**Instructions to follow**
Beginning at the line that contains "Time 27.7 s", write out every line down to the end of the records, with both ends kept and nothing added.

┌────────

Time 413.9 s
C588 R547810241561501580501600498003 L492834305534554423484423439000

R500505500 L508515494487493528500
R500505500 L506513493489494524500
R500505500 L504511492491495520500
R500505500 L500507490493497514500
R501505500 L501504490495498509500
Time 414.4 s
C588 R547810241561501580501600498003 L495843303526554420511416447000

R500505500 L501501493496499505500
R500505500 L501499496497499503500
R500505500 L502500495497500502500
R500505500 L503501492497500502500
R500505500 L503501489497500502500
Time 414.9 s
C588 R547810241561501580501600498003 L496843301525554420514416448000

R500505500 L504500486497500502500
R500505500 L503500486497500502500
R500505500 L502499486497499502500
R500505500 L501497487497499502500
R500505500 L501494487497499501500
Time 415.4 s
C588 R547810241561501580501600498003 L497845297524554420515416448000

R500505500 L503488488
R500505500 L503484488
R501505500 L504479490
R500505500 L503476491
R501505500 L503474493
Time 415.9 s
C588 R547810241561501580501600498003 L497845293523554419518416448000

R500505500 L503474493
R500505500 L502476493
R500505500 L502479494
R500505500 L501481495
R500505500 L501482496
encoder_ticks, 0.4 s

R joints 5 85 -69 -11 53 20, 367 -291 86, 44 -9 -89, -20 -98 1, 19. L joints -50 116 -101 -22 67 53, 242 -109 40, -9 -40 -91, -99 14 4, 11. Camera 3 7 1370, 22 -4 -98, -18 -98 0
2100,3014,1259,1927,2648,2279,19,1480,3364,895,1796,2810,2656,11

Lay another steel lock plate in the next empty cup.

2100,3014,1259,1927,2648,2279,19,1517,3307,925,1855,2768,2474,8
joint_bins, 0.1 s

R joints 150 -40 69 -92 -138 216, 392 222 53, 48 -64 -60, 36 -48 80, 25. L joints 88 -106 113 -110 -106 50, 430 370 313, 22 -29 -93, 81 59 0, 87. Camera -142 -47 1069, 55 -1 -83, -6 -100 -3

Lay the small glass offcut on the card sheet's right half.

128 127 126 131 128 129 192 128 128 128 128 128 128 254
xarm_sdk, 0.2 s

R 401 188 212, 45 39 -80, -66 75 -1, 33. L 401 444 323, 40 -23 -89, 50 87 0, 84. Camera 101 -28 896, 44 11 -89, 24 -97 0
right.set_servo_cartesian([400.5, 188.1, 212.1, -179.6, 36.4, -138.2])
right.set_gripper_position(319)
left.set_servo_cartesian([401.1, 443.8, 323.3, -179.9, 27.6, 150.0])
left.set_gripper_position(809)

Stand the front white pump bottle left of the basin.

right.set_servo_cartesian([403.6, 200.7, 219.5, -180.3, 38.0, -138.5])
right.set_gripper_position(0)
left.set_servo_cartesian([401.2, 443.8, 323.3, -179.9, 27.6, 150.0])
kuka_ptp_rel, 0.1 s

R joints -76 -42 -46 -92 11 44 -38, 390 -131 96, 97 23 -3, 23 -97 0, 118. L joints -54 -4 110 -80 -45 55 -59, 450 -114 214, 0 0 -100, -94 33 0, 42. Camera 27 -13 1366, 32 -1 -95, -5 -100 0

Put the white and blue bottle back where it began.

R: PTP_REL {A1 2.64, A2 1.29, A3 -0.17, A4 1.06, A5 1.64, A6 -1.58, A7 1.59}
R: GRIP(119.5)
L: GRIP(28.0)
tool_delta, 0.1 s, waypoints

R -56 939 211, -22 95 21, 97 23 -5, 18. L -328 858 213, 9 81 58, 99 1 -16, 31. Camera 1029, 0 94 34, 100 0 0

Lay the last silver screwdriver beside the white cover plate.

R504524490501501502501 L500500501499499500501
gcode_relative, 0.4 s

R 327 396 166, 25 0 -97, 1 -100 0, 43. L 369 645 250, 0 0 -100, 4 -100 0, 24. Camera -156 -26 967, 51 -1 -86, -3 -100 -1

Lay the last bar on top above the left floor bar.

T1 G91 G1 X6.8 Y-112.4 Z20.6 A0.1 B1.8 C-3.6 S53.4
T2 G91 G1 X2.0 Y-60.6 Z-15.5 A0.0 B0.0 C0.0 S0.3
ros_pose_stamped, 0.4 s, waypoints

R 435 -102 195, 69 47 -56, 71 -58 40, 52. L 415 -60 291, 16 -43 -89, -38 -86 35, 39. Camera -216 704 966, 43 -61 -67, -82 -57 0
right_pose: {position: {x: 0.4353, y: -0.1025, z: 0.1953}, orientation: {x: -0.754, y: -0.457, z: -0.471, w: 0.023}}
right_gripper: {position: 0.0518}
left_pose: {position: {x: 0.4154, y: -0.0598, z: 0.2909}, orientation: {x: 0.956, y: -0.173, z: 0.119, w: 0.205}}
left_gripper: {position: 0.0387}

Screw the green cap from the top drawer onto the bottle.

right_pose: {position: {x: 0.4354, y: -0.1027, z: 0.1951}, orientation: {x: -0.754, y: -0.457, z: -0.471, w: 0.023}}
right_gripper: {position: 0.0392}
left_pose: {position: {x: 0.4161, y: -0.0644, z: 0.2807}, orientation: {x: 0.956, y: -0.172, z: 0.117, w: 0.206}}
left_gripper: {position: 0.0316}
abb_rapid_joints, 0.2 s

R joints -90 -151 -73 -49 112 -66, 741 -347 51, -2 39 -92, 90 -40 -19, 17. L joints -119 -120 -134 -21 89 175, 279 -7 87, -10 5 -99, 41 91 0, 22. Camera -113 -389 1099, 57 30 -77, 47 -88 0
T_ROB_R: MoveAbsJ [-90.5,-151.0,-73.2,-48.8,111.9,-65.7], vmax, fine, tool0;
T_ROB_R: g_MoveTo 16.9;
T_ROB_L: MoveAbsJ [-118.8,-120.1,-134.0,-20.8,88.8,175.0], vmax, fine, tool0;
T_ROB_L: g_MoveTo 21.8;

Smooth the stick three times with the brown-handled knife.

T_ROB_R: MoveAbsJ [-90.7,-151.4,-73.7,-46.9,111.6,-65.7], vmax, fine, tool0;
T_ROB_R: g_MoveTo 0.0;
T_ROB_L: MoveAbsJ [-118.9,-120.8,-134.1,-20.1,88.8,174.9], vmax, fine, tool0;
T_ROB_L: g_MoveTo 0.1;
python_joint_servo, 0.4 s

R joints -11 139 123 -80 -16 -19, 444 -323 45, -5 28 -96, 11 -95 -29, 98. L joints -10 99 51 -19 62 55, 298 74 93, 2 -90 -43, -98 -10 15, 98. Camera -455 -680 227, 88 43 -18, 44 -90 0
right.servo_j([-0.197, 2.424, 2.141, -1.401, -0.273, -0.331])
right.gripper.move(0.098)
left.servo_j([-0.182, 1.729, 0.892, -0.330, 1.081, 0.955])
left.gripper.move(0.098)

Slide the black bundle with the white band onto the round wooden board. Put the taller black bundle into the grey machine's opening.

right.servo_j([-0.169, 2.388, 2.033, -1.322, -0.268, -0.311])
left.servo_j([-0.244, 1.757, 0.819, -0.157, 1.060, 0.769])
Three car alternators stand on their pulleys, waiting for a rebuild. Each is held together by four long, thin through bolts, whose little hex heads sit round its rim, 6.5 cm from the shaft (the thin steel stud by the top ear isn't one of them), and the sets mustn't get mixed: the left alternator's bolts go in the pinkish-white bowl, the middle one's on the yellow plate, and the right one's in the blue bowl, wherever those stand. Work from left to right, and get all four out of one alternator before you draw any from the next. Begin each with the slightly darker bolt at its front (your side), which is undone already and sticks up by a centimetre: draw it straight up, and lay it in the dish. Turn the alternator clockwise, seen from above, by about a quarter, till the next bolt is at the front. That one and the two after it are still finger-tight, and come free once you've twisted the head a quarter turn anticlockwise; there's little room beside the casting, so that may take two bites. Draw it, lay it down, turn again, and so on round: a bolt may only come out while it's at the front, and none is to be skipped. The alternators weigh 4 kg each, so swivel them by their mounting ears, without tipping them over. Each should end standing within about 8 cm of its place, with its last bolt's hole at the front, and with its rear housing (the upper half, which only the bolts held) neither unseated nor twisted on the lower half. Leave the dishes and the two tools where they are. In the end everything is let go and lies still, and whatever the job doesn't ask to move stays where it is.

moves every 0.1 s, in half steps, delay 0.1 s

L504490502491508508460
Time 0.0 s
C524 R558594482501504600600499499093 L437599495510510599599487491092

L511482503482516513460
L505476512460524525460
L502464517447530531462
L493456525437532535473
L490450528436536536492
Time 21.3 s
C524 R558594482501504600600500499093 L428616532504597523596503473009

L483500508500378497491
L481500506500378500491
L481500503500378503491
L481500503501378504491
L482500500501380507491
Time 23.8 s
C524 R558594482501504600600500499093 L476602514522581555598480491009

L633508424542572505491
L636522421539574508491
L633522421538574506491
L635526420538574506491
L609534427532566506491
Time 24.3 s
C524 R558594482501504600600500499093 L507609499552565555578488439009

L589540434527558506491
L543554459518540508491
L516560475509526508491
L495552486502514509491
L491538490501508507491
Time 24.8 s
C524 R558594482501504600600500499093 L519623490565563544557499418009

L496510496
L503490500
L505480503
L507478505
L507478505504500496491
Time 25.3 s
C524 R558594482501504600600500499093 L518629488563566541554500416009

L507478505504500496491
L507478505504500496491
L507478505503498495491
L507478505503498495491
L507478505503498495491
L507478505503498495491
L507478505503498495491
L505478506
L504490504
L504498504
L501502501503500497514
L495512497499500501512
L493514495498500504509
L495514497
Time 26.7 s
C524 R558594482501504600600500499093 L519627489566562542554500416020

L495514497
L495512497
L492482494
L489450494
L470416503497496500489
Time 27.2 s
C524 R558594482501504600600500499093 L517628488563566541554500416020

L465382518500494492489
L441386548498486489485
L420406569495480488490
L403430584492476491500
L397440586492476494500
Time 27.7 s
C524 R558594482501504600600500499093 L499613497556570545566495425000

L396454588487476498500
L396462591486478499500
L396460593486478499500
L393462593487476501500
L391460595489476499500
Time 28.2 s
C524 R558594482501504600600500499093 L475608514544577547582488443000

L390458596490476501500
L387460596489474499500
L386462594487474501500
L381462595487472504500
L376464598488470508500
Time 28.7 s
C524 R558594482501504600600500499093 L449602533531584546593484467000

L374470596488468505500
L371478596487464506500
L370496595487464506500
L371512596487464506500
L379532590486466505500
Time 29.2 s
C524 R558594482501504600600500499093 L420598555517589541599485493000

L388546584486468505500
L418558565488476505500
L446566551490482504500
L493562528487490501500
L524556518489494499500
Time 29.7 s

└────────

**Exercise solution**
Time 27.7 s
C524 R558594482501504600600500499093 L499613497556570545566495425000

L396454588487476498500
L396462591486478499500
L396460593486478499500
L393462593487476501500
L391460595489476499500
Time 28.2 s
C524 R558594482501504600600500499093 L475608514544577547582488443000

L390458596490476501500
L387460596489474499500
L386462594487474501500
L381462595487472504500
L376464598488470508500
Time 28.7 s
C524 R558594482501504600600500499093 L449602533531584546593484467000

L374470596488468505500
L371478596487464506500
L370496595487464506500
L371512596487464506500
L379532590486466505500
Time 29.2 s
C524 R558594482501504600600500499093 L420598555517589541599485493000

L388546584486468505500
L418558565488476505500
L446566551490482504500
L493562528487490501500
L524556518489494499500
Time 29.7 s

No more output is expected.